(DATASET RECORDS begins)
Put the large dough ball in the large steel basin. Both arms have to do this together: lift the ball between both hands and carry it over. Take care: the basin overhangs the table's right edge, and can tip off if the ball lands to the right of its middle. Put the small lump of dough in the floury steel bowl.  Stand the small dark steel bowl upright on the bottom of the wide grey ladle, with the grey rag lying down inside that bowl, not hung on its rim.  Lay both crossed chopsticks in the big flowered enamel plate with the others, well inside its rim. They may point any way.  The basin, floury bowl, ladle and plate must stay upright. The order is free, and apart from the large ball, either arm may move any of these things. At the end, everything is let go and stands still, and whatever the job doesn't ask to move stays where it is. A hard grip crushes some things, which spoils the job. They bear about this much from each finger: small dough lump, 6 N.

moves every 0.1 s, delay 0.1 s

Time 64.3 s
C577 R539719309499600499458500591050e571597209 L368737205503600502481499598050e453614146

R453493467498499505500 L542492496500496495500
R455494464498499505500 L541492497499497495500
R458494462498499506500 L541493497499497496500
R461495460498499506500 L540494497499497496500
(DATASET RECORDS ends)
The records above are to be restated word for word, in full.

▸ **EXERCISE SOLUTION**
Put the large dough ball in the large steel basin. Both arms have to do this together: lift the ball between both hands and carry it over. Take care: the basin overhangs the table's right edge, and can tip off if the ball lands to the right of its middle. Put the small lump of dough in the floury steel bowl.  Stand the small dark steel bowl upright on the bottom of the wide grey ladle, with the grey rag lying down inside that bowl, not hung on its rim.  Lay both crossed chopsticks in the big flowered enamel plate with the others, well inside its rim. They may point any way.  The basin, floury bowl, ladle and plate must stay upright. The order is free, and apart from the large ball, either arm may move any of these things. At the end, everything is let go and stands still, and whatever the job doesn't ask to move stays where it is. A hard grip crushes some things, which spoils the job. They bear about this much from each finger: small dough lump, 6 N.

moves every 0.1 s, delay 0.1 s

Time 64.3 s
C577 R539719309499600499458500591050e571597209 L368737205503600502481499598050e453614146

R453493467498499505500 L542492496500496495500
R455494464498499505500 L541492497499497495500
R458494462498499506500 L541493497499497496500
R461495460498499506500 L540494497499497496500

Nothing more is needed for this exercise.